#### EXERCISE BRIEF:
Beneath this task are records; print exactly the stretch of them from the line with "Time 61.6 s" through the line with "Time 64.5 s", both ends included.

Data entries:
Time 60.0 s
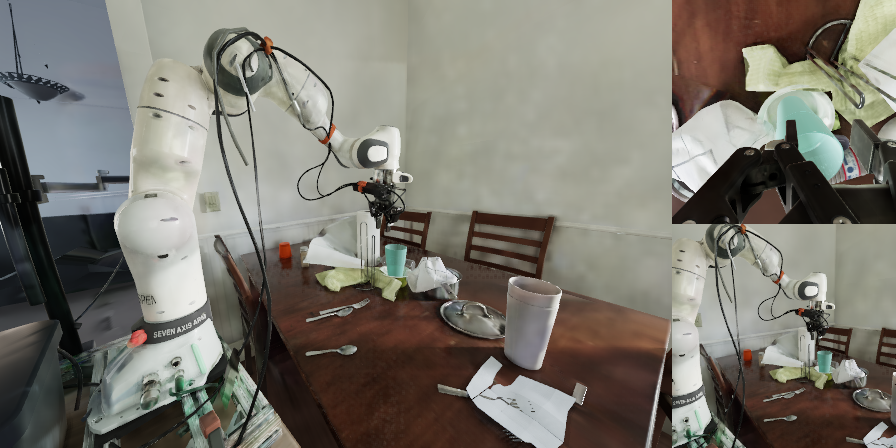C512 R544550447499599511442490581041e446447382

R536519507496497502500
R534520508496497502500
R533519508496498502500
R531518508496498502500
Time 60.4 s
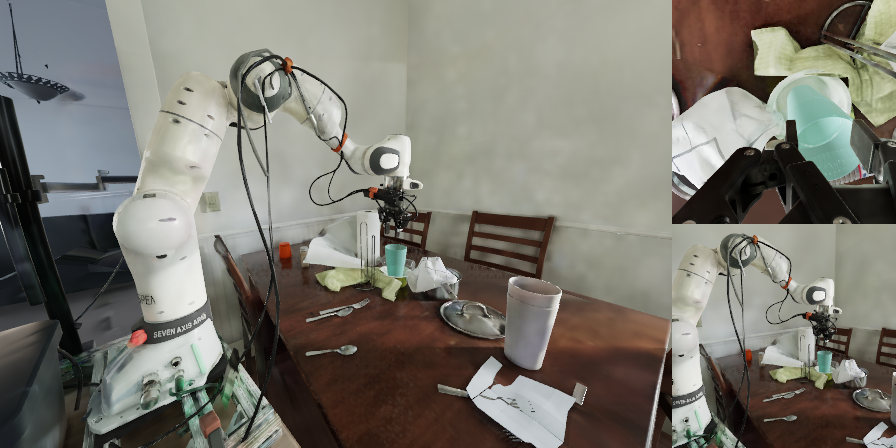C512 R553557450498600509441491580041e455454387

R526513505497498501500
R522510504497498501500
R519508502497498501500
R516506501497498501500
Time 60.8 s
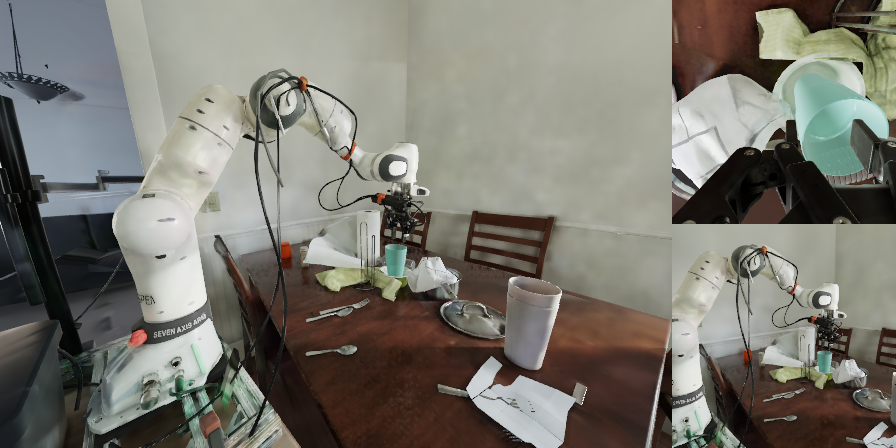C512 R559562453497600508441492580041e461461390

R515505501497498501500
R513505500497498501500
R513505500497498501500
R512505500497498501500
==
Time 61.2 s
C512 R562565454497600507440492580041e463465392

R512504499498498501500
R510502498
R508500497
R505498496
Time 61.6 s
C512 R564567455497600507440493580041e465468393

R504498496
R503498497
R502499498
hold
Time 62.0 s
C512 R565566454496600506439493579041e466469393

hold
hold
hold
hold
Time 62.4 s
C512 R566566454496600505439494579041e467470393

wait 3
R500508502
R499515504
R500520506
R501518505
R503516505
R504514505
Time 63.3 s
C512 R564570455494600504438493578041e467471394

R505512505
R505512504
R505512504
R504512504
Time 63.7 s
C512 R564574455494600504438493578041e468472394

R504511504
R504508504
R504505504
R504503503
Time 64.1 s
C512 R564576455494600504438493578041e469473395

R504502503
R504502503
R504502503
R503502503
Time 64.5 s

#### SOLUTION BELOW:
Time 61.6 s
C512 R564567455497600507440493580041e465468393

R504498496
R503498497
R502499498
hold
Time 62.0 s
C512 R565566454496600506439493579041e466469393

hold
hold
hold
hold
Time 62.4 s
C512 R566566454496600505439494579041e467470393

wait 3
R500508502
R499515504
R500520506
R501518505
R503516505
R504514505
Time 63.3 s
C512 R564570455494600504438493578041e467471394

R505512505
R505512504
R505512504
R504512504
Time 63.7 s
C512 R564574455494600504438493578041e468472394

R504511504
R504508504
R504505504
R504503503
Time 64.1 s
C512 R564576455494600504438493578041e469473395

R504502503
R504502503
R504502503
R503502503
Time 64.5 s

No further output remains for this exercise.